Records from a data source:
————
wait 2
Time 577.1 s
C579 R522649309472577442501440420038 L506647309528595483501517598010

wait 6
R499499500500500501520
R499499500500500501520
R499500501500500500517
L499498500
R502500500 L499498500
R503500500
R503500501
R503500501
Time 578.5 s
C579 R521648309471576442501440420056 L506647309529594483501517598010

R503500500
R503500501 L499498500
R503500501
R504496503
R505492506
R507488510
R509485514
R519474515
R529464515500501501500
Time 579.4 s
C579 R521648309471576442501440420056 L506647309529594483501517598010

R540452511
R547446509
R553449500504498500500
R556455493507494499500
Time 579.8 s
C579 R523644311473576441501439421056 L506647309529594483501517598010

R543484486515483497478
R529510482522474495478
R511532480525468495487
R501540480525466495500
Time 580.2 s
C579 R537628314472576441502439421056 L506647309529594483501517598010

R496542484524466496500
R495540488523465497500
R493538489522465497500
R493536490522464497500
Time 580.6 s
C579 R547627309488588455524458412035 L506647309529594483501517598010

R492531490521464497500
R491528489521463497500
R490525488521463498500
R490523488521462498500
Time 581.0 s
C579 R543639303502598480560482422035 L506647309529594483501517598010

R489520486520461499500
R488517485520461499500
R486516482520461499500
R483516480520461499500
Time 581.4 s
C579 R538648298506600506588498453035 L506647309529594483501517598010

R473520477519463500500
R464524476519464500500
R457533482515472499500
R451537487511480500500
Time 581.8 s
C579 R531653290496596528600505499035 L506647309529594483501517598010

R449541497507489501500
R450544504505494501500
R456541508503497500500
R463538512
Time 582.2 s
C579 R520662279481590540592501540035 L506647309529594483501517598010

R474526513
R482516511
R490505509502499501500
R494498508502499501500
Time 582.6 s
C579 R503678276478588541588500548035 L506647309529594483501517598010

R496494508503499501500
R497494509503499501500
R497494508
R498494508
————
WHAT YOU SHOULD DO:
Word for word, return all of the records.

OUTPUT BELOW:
wait 2
Time 577.1 s
C579 R522649309472577442501440420038 L506647309528595483501517598010

wait 6
R499499500500500501520
R499499500500500501520
R499500501500500500517
L499498500
R502500500 L499498500
R503500500
R503500501
R503500501
Time 578.5 s
C579 R521648309471576442501440420056 L506647309529594483501517598010

R503500500
R503500501 L499498500
R503500501
R504496503
R505492506
R507488510
R509485514
R519474515
R529464515500501501500
Time 579.4 s
C579 R521648309471576442501440420056 L506647309529594483501517598010

R540452511
R547446509
R553449500504498500500
R556455493507494499500
Time 579.8 s
C579 R523644311473576441501439421056 L506647309529594483501517598010

R543484486515483497478
R529510482522474495478
R511532480525468495487
R501540480525466495500
Time 580.2 s
C579 R537628314472576441502439421056 L506647309529594483501517598010

R496542484524466496500
R495540488523465497500
R493538489522465497500
R493536490522464497500
Time 580.6 s
C579 R547627309488588455524458412035 L506647309529594483501517598010

R492531490521464497500
R491528489521463497500
R490525488521463498500
R490523488521462498500
Time 581.0 s
C579 R543639303502598480560482422035 L506647309529594483501517598010

R489520486520461499500
R488517485520461499500
R486516482520461499500
R483516480520461499500
Time 581.4 s
C579 R538648298506600506588498453035 L506647309529594483501517598010

R473520477519463500500
R464524476519464500500
R457533482515472499500
R451537487511480500500
Time 581.8 s
C579 R531653290496596528600505499035 L506647309529594483501517598010

R449541497507489501500
R450544504505494501500
R456541508503497500500
R463538512
Time 582.2 s
C579 R520662279481590540592501540035 L506647309529594483501517598010

R474526513
R482516511
R490505509502499501500
R494498508502499501500
Time 582.6 s
C579 R503678276478588541588500548035 L506647309529594483501517598010

R496494508503499501500
R497494509503499501500
R497494508
R498494508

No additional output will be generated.